Patron gelir (bir şekilde her yönetici bir tür patrondur ona bağlı çalışanlar için) “yeaa bir piknik yapsana, neşemizi bulalım” der. İK napsın, o pikniği yapar. Bazen pikniği isteyen patron veya yönetici gelmeye tenezzül etmese bile.

Yanlış anlaşılmasın, mutluluk gerçekten çok önemli. Bu konuda yapılmış binlerce bilimsel çalışma, öğreti veya anket var.

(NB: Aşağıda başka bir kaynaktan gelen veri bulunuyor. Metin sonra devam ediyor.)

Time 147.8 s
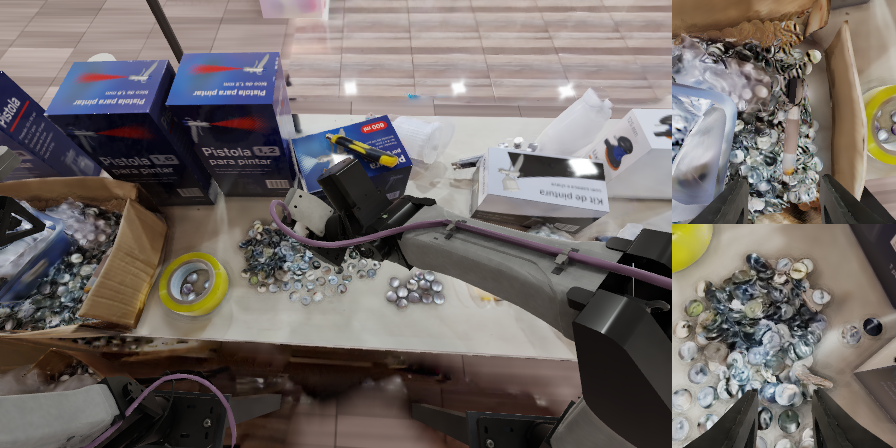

Tamamen katılıyorum.

Peki çalışanlarımızı mutlu etmek istiyorsak çalışanlarımızı, esas onları mutsuz eden nedenlere odaklanmamız gerekmiyor mu ?

Mobbing varken, adaletsizlik varken, güven yokken yapılan tüm “fensi” şeyler bence anlamsız.

Adil bir performans sistemi varsa, çalışanlar hedeflerinin belirlenmesinde söz sahibi ise, o performansa o sonuçlara ulaşmada yeterli destek veriliyorsa ve mümkün olduğu kadar objektif yapılıyorsa, gerçekten terfi etmesi gerekenler terfi ediyorsa zaten iş anlamında mutsuz olan pek olmaz. Herkesi mutlu etmek hiçbir zaman mümkün değildir ayrıca.

Gerçekten “temel” insani değerlere sahip bir İK ve yönetim sistemine sahipseniz, güle güle yapın mutluluk çalışmalarını.